Nolan held up a hand to silence her, keeping his eyes on Eddie. “She said you went to her apartment after she was released and stayed overnight on the couch.”

Eddie shrugged again. “Okay.”

“What the hell is going on?” Sage glared at Dr. Baldwin. “Did you drug him? Is that why he’s acting so strange?”

Dr. Baldwin shook his head.

“Yeah, right. What did you give him?”

The doctor ignored her.

She began pleading with Eddie. “Why aren’t you telling them what happened? You showed up in front of my house when I left to go to the grocery store a little after one in the morning. We went to the Top Hat to get something to eat, then you slept on my couch because I was scared, remember? And then this morning . . . this morning I found Alan dead under his bed!”

Finally, Eddie acknowledged her. “I’m sorry to hear that,” he said. “I really am.” His voice was emotionless and cold, nothing like the Eddie she thought she knew. And he wouldn’t meet her eyes.

Panic and anger rose like bile in her throat. She wanted to grab him by the neck and shake him until he told the truth. What was he trying to pull? Did he want Dr. Baldwin to think she was crazy?

Eddie looked at Detective Nolan. “Was it Wayne? Did you catch him yet?”

“Yes, we found him,” Nolan said.

“Wow, that was quick. Did he confess?”

“No, he didn’t confess. He’s dead. They found him in the morgue this morning.”

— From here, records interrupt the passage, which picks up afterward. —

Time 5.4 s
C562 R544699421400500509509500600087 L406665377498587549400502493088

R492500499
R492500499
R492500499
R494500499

Eddie’s mouth fell open. Then a smirk played around his lips and he eyed Dr. Baldwin. “Did you put him there?”

“Enough of the bullshit, Eddie,” Dr. Baldwin said. “I warned you to cooperate.”

“How am I not cooperating?” Eddie raised his hands in the air. “It’s a legitimate question.”

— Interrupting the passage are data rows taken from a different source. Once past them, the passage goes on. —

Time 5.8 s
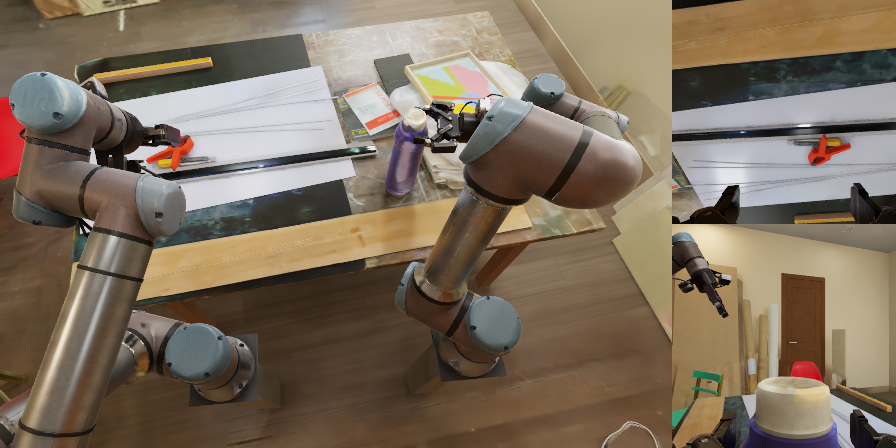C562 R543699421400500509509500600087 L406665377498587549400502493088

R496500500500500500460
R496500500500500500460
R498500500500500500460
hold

Dr. Baldwin shook his head, like a teacher dealing with a disobedient student.

“Sage said you were driving a red Mustang,” Detective Nolan said.

“Cool,” Eddie said. “Except I don’t know how to drive.”

A miserable clutch of fear twisted in her stomach. “What are you doing, Eddie?” she said. “Why are you lying?”

Dr. Baldwin looked at Detective Nolan. “Do you want to tell her, or do you want me to do it?”